If you care about the performance, we can disable the reverse mapping 
during the allocation. For vIOMMU users it won't notice any performance 
penalty.

Thanks


>
> Thanks!
>
>> Thanks
>>
>>
>>> The allocation capability, as "assign a free IOVA address to this chunk
>>> of memory in qemu's address space" allows shadow virtqueue to create a
>>> new address space that is not restricted by guest's addressable one, so
>>> we can allocate shadow vqs vrings outside of it.
>>>
>>> It duplicates the tree so it can search efficiently both directions,
>>> and it will signal overlap if iova or the translated address is
>>> present in any tree.
>>>
>>> Signed-off-by: Eugenio Pérez <eperezma@redhat.com>
>>> ---
>>>    hw/virtio/vhost-iova-tree.h |  27 +++++++
>>>    hw/virtio/vhost-iova-tree.c | 157 ++++++++++++++++++++++++++++++++++++
>>>    hw/virtio/meson.build       |   2 +-
>>>    3 files changed, 185 insertions(+), 1 deletion(-)

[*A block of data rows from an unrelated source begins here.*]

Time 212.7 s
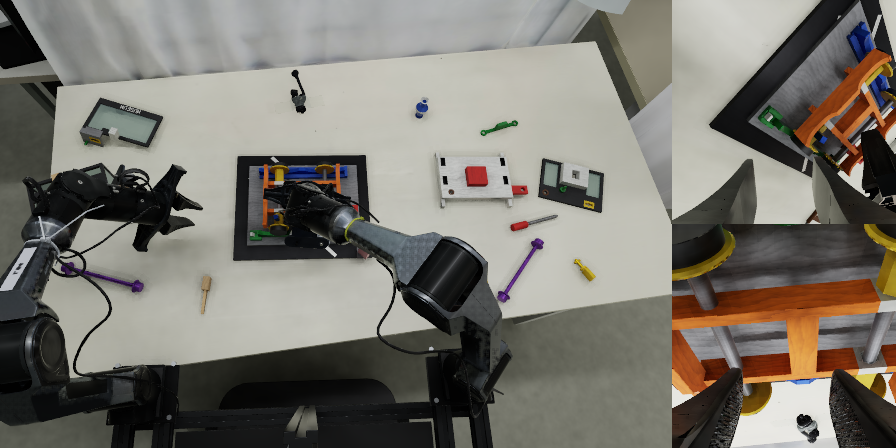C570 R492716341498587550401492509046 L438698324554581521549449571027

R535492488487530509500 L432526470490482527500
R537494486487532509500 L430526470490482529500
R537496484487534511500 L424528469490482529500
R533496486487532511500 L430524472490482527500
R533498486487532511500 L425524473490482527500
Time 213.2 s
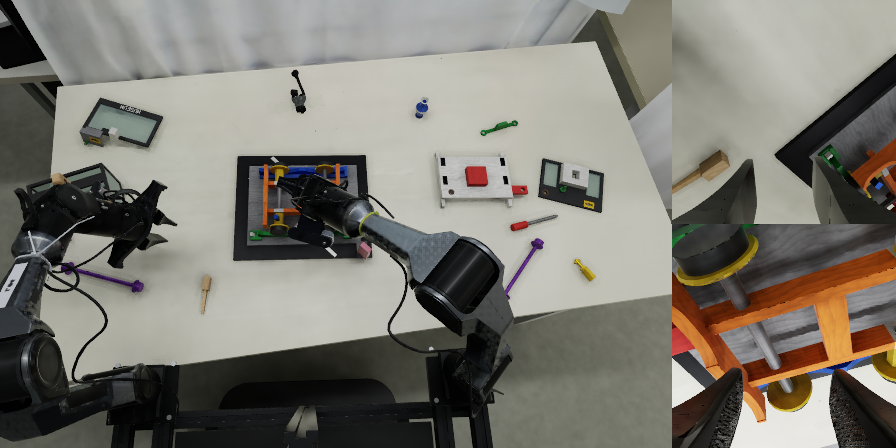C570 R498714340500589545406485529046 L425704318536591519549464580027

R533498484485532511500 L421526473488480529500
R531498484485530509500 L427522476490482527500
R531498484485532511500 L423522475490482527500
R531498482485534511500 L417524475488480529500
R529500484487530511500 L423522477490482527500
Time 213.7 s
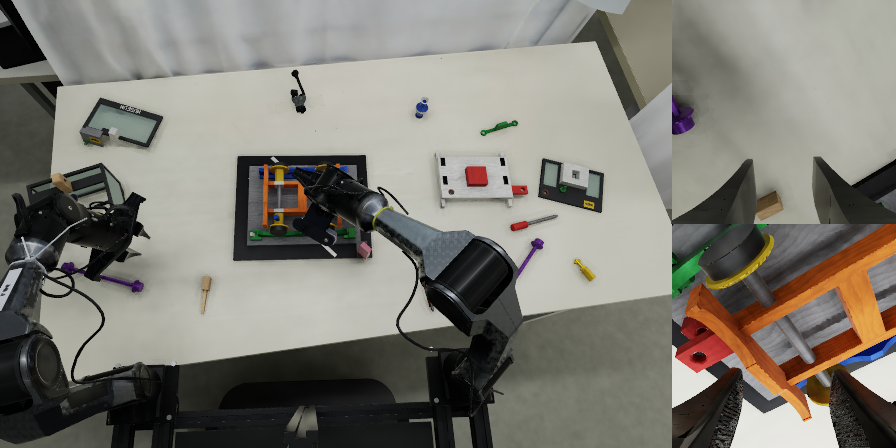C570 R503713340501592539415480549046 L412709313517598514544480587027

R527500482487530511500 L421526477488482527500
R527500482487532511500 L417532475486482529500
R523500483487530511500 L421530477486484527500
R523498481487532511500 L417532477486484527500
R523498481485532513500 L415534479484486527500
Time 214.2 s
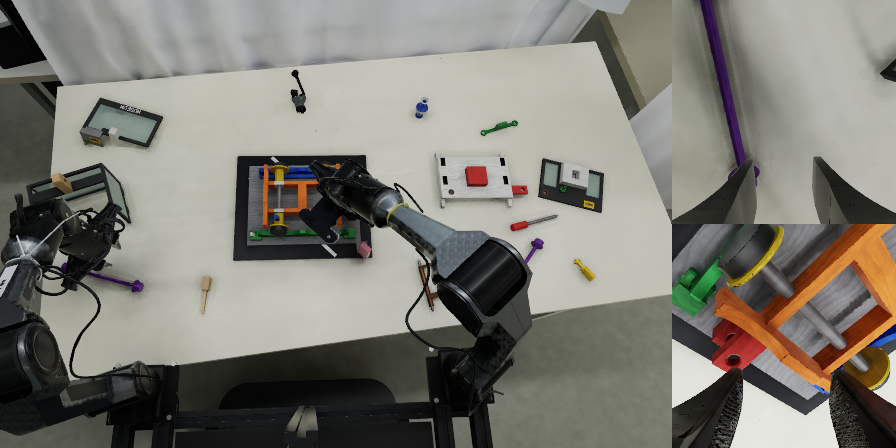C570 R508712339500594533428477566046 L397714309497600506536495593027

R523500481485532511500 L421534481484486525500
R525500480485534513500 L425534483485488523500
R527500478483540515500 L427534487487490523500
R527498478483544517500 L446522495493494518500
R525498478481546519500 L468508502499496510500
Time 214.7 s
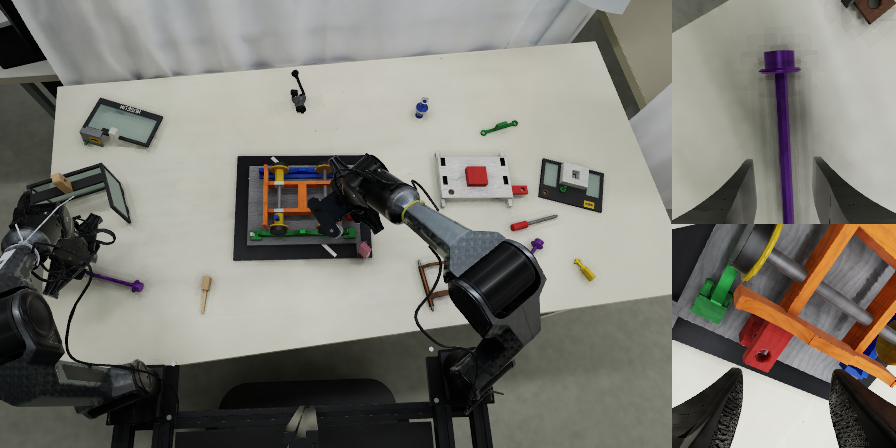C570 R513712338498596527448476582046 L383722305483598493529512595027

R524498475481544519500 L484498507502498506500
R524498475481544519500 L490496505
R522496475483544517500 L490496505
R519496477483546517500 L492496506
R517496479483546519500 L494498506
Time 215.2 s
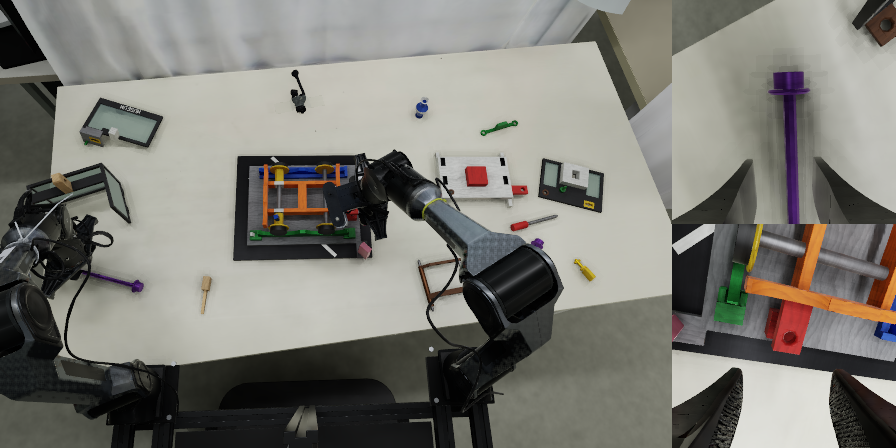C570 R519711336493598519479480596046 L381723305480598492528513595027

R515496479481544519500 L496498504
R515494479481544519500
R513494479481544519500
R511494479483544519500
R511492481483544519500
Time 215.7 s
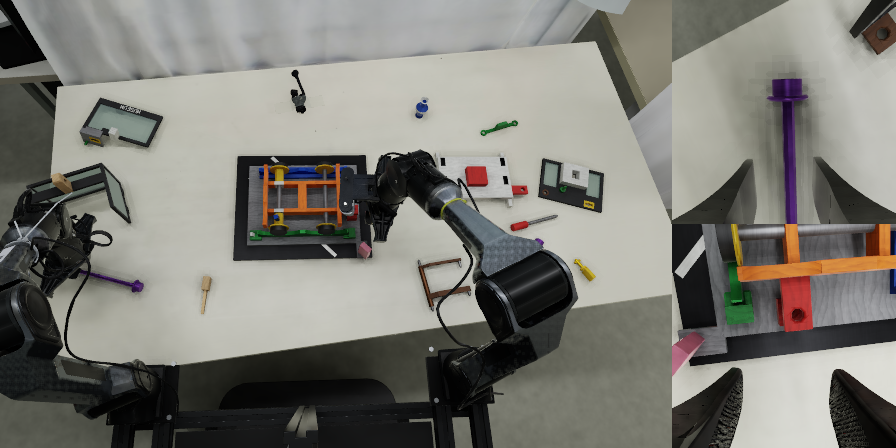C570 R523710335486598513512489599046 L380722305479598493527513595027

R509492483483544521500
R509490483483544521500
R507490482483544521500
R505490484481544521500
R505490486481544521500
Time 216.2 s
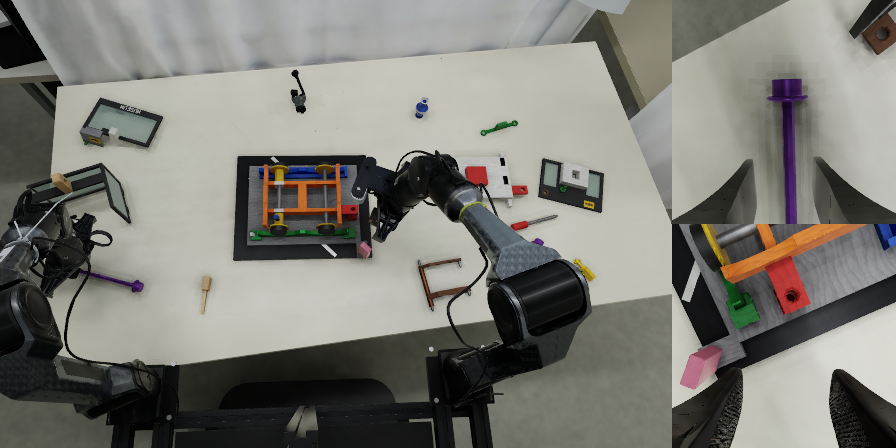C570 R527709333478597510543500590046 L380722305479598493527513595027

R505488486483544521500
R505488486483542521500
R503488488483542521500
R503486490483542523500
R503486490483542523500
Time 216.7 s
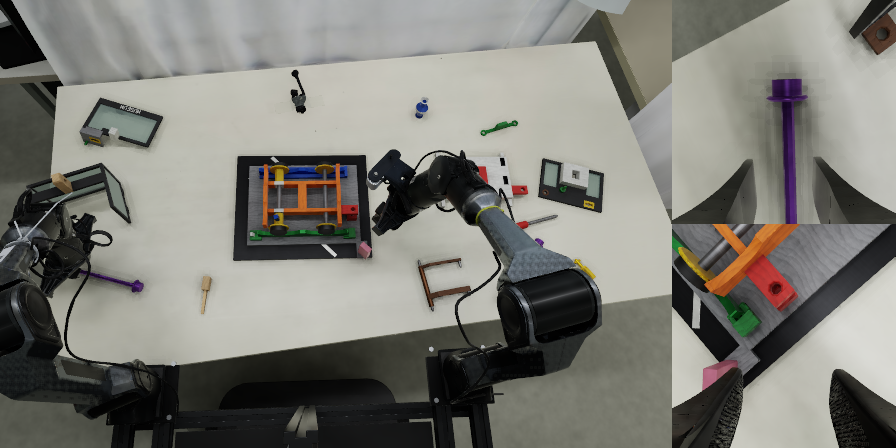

>>>    create mode 100644 hw/virtio/vhost-iova-tree.h
>>>    create mode 100644 hw/virtio/vhost-iova-tree.c
>>>
>>> diff --git a/hw/virtio/vhost-iova-tree.h b/hw/virtio/vhost-iova-tree.h
>>> new file mode 100644
>>> index 0000000000..610394eaf1
>>> --- /dev/null
>>> +++ b/hw/virtio/vhost-iova-tree.h
>>> @@ -0,0 +1,27 @@
>>> +/*
>>> + * vhost software live migration ring
>>> + *
>>> + * SPDX-FileCopyrightText: Red Hat, Inc. 2021
>>> + * SPDX-FileContributor: Author: Eugenio Pérez <eperezma@redhat.com>
>>> + *
>>> + * SPDX-License-Identifier: GPL-2.0-or-later
>>> + */
>>> +
>>> +#ifndef HW_VIRTIO_VHOST_IOVA_TREE_H
>>> +#define HW_VIRTIO_VHOST_IOVA_TREE_H
>>> +
>>> +#include "qemu/iova-tree.h"
>>> +#include "exec/memory.h"
>>> +
>>> +typedef struct VhostIOVATree VhostIOVATree;
>>> +
>>> +VhostIOVATree *vhost_iova_tree_new(uint64_t iova_first, uint64_t iova_last);
>>> +void vhost_iova_tree_delete(VhostIOVATree *iova_tree);
>>> +G_DEFINE_AUTOPTR_CLEANUP_FUNC(VhostIOVATree, vhost_iova_tree_delete);
>>> +
>>> +const DMAMap *vhost_iova_tree_find_iova(const VhostIOVATree *iova_tree,
>>> +                                        const DMAMap *map);
>>> +int vhost_iova_tree_map_alloc(VhostIOVATree *iova_tree, DMAMap *map);
>>> +void vhost_iova_tree_remove(VhostIOVATree *iova_tree, const DMAMap *map);
>>> +
>>> +#endif
>>> diff --git a/hw/virtio/vhost-iova-tree.c b/hw/virtio/vhost-iova-tree.c
>>> new file mode 100644
>>> index 0000000000..0021dbaf54
>>> --- /dev/null
>>> +++ b/hw/virtio/vhost-iova-tree.c
>>> @@ -0,0 +1,157 @@
>>> +/*
>>> + * vhost software live migration ring
>>> + *
>>> + * SPDX-FileCopyrightText: Red Hat, Inc. 2021
>>> + * SPDX-FileContributor: Author: Eugenio Pérez <eperezma@redhat.com>
>>> + *
>>> + * SPDX-License-Identifier: GPL-2.0-or-later
>>> + */
>>> +
>>> +#include "qemu/osdep.h"
>>> +#include "qemu/iova-tree.h"
>>> +#include "vhost-iova-tree.h"
>>> +
>>> +#define iova_min_addr qemu_real_host_page_size
>>> +
>>> +/**
>>> + * VhostIOVATree, able to:
>>> + * - Translate iova address
>>> + * - Reverse translate iova address (from translated to iova)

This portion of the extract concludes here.